In the rapidly advancing field of artificial intelligence (AI), researchers from the University of Cambridge are pioneering a groundbreaking approach to address a fundamental issue – the absence of human uncertainty in AI systems. While AI often excels in precision and accuracy, it falls short when it comes to understanding and incorporating human traits such as doubt and error. In an effort to bridge this gap, scientists are exploring ways to embed human uncertainty into AI programs, particularly in high-stakes domains like medical diagnostics.
Embedding human uncertainty
Many AI systems, especially those that rely on feedback from humans, operate under the assumption that humans are always accurate and certain in their decisions. However, real-life decisions are inherently marked by imperfections, mistakes, and doubts. The research team at the University of Cambridge sought to reconcile this human behavior with machine learning, with the goal of enhancing trustworthiness and reducing risks in AI-human interfaces.
Challenges in handling human uncertainty
To better understand the implications of incorporating human uncertainty into AI systems, the researchers modified an established image classification dataset. They allowed human participants to specify their uncertainty levels while labeling images. The findings were intriguing; while AI systems trained with uncertain labels improved in handling doubtful feedback, the inclusion of human uncertainty sometimes caused a dip in the performance of AI-human systems.
In the realm of AI, the “human-in-the-loop” approach, which allows for human feedback, is seen as a means to mitigate risks in areas where automated systems alone might fall short. However, it raises the question of how these systems respond when human collaborators express doubt.

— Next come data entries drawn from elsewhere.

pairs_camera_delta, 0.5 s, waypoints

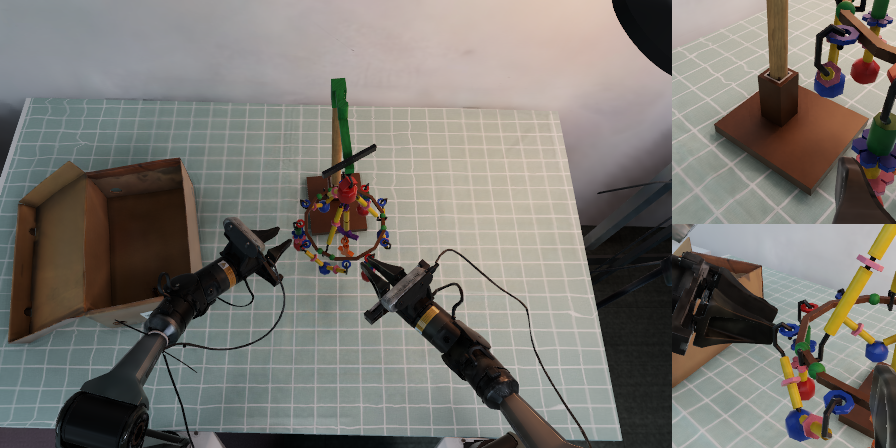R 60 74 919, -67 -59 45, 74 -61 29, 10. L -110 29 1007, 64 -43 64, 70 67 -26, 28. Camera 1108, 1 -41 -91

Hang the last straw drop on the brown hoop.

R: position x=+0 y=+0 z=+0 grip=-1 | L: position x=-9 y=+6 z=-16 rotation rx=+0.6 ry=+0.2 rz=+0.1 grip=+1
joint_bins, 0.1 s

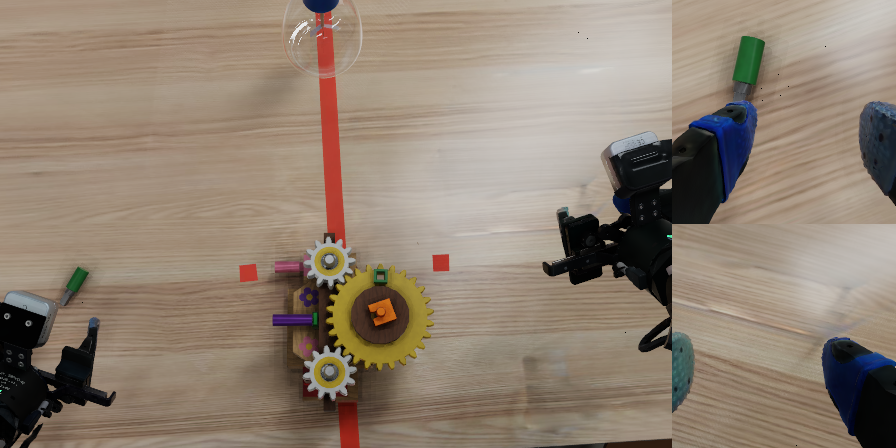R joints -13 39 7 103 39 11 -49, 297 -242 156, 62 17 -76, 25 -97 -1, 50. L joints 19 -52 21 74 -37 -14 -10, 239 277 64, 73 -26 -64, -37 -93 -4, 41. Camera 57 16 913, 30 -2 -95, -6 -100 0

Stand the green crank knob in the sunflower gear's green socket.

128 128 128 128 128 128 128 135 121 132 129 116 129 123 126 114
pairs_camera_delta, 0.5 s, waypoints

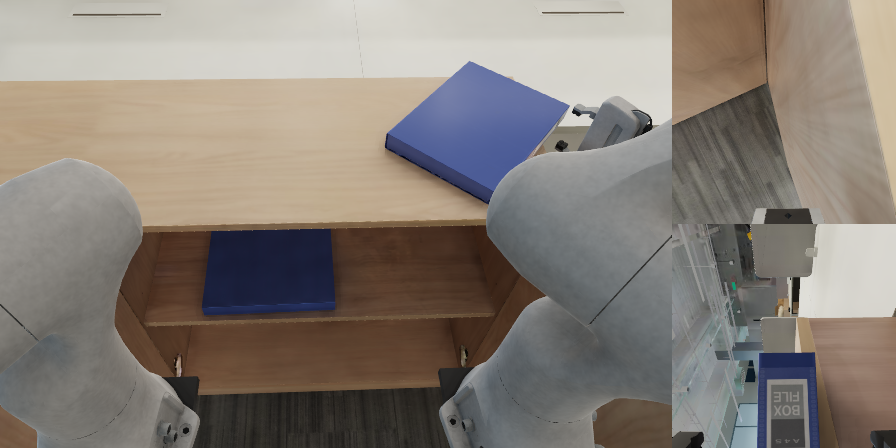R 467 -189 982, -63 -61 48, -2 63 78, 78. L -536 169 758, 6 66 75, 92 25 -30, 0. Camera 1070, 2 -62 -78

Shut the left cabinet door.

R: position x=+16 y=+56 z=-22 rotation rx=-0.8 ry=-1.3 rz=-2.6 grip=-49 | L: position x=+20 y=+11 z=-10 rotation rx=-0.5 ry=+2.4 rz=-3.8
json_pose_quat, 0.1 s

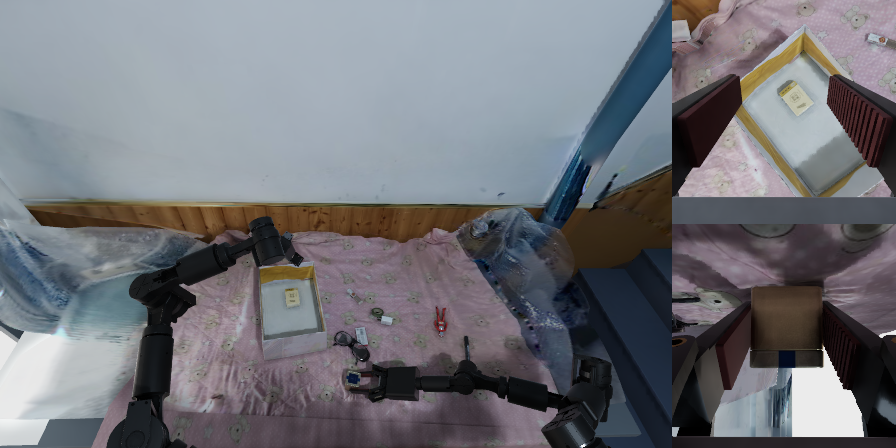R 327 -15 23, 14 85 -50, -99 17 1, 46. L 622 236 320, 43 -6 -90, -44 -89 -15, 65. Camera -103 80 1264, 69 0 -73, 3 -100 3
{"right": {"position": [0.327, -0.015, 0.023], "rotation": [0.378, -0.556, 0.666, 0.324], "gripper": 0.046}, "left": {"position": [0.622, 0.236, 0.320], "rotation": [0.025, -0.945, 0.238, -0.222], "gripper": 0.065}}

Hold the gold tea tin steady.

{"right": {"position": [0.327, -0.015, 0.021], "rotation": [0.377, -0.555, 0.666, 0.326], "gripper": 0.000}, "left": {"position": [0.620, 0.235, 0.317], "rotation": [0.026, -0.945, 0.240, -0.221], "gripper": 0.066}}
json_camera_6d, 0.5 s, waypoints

Katherine Collins, the study’s first author, emphasizes the importance of addressing uncertainty from the person’s point of view, stating,
“Uncertainty is central in how humans reason about the world, but many AI models fail to take this into account.”

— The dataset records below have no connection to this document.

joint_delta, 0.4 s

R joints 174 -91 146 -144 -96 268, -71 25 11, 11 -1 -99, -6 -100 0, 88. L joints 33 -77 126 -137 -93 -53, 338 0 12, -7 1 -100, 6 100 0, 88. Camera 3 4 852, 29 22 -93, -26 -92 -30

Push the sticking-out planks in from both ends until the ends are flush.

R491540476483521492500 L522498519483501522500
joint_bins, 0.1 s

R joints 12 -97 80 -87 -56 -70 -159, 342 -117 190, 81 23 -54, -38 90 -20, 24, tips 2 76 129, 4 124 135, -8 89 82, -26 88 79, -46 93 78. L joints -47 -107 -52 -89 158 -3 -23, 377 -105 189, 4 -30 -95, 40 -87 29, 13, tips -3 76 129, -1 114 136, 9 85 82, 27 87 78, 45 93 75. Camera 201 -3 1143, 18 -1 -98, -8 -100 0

The study highlights that in scenarios where errors can have minimal consequences, such as mistaking a stranger for a friend, human uncertainty may be inconsequential. However, in safety-sensitive applications, such as clinicians working with medical AI systems, human uncertainty can be perilous. Matthew Barker, a co-author of the study, stresses the need for better tools to recalibrate AI models, empowering individuals to express uncertainty. He notes,
“Although machines can be trained with complete confidence, humans often can’t provide this, and machine learning models struggle with that uncertainty.”
Impact on performance
The research team conducted experiments using various datasets, including one where human participants distinguished bird colors. The results indicated that replacing machine decisions with human ones often led to a significant decline in performance. This demonstrates the challenges in seamlessly integrating humans into machine learning systems.
In the pursuit of bridging the gap between AI and human uncertainty, the researchers are making their datasets publicly available to encourage further exploration in the field. Katherine Collins emphasizes the significance of transparency, stating, “Uncertainty is a form of transparency, and that’s hugely important.” She underlines the need to determine when to trust a model and when to trust a human, especially in applications like chatbots, where understanding the language of possibility is crucial for a natural and safe user experience.